23 August 2012

Asian Greens Stir Fry

Today was my first day of classes for the semester (classes officially started yesterday, but none of my met until today). In addition, Shana has some Unit Plans due tomorrow, so she stayed a bit late at work and then had more work to do when she got home. We had planned to have a different dinner tonight, but I just wasn't able to get around to making some of the ingredients, so we switched up the dinner plan.

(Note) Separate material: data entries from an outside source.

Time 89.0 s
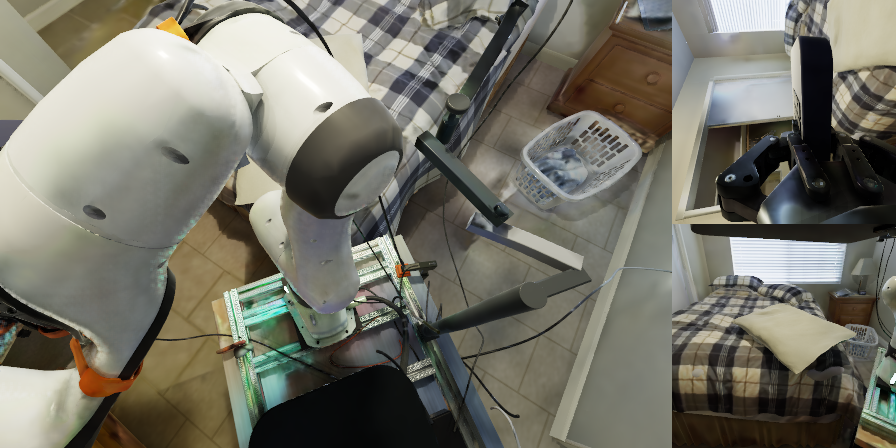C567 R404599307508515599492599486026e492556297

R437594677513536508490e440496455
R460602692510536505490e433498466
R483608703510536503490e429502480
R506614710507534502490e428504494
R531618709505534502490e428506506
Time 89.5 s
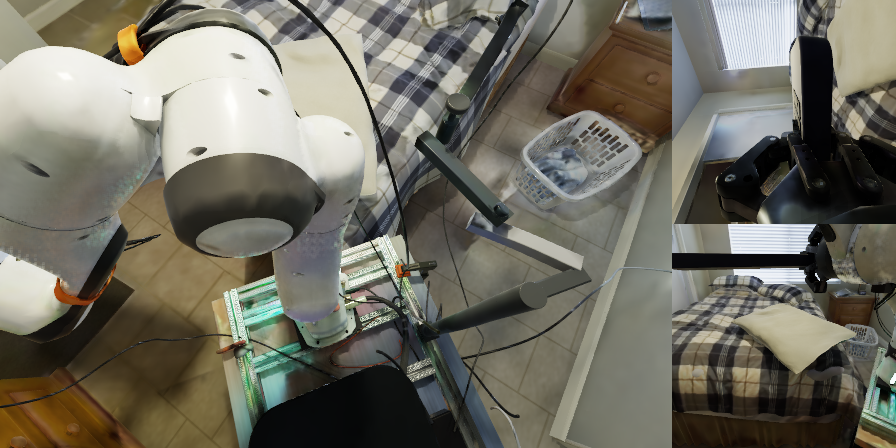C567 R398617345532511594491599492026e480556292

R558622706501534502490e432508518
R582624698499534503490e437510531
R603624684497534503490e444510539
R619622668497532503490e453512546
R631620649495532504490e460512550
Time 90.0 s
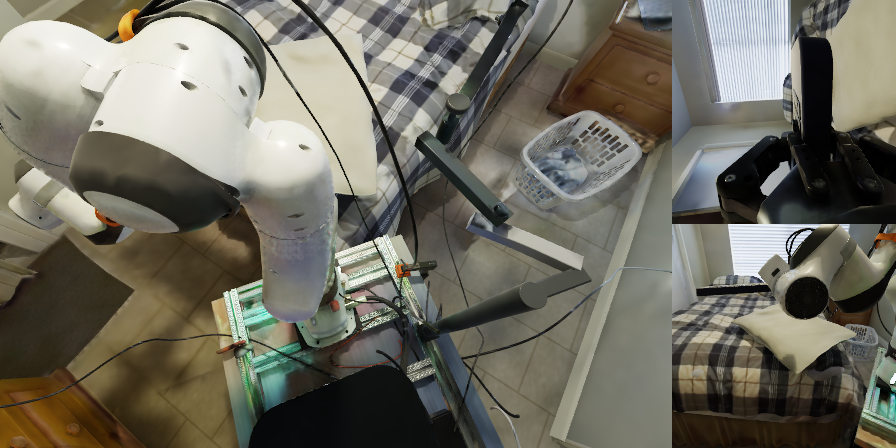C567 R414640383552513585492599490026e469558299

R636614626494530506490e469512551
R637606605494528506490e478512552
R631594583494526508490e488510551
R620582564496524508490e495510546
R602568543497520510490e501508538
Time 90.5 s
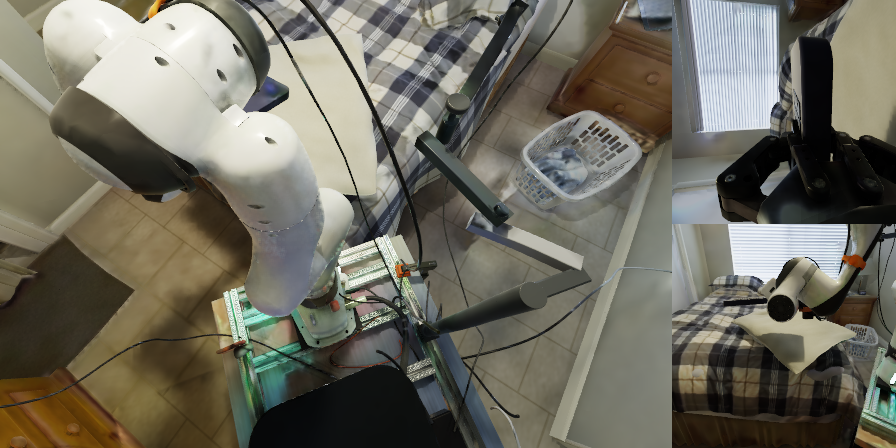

Tonight's dinner was Asian Greens Stir Fry. I used to make a mixed veggie stir fry regularly, but somewhere along the way I got tired of that meal even though I still wanted stir fry. That was when Asian Greens Stir Fry was born. Let me say that this is in no way authentic Asian cuisine so much as a stereotypically Asian cooking method (high heat, a wok, and frequent stirring) and some Asian-inspired flavors. However, it's easy, delicious, and good for you.

Asian Greens Stir Fry
Olive oil and toasted sesame oil
1 med. onion
4 cloves garlic (or less, if you're not a huge fan)
1 tsp. chopped fresh ginger, optional
1 bag of pre-washed baby spinach (or equivalent)
1 small to medium head of napa cabbage
8 heads of baby bok choy
1 brick of tofu (frozen and thawed, optional)
lemon pepper and soy sauce to taste
toasted sesame seeds to garnish, optional

1. Cut and wash all your veggies and have them ready to go.
2. Over high heat, saute the onions in the oils until they begin to soften, add the garlic (and ginger, if using). Meanwhile, cook the tofu on an electric skillet or in a large non-stick skillet.
3. Add the stem parts of the leafy greans, stirring often.
4. When the stems are almost done, add the leafy parts of the greens, stirring often.
5. Add a bit of soy sauce and lemon pepper (to taste) and the tofu, stir to incorporate.
6. Serve over rice and sprinkle with toasted sesame seeds.

Helpful Hints
  • You do not need to use toasted sesame oil, but it adds some lovely flavor.
  • This seems like a ton of food, but it's almost all greens, so it will cook down dramatically. Speaking of which, you can easily substitute other greens if you like, but make sure they are quick cooking greens (kale is probably not a good option here), or you can adjust the amounts (e.g., more cabbage and less bok choy)
  • You can cook the tofu in your wok, but if you do, a non-stick wok will work the best for you. I would also saute the tofu first, then remove it before starting with the other ingredients.
  • The key to stir fries is to have every ingredient ready to go before you turn on the heat. Once you start to add ingredients, especially in this dish, everything cooks REALLY quickly and you won't have to time to cut as you go. 
  • The tofu is an optional ingredient, but we like it. You don't have to use frozen, you can use fresh. Or, if you're incredibly planful, you can thaw your tofu and marinate it before cooking it for some added flavor. 
  • We use a rice cooker for brown rice with this, which takes a while. You can make it quicker by using a faster cooking rice (regular white rice, jasmine, basmati, etc.) or by using minute rice.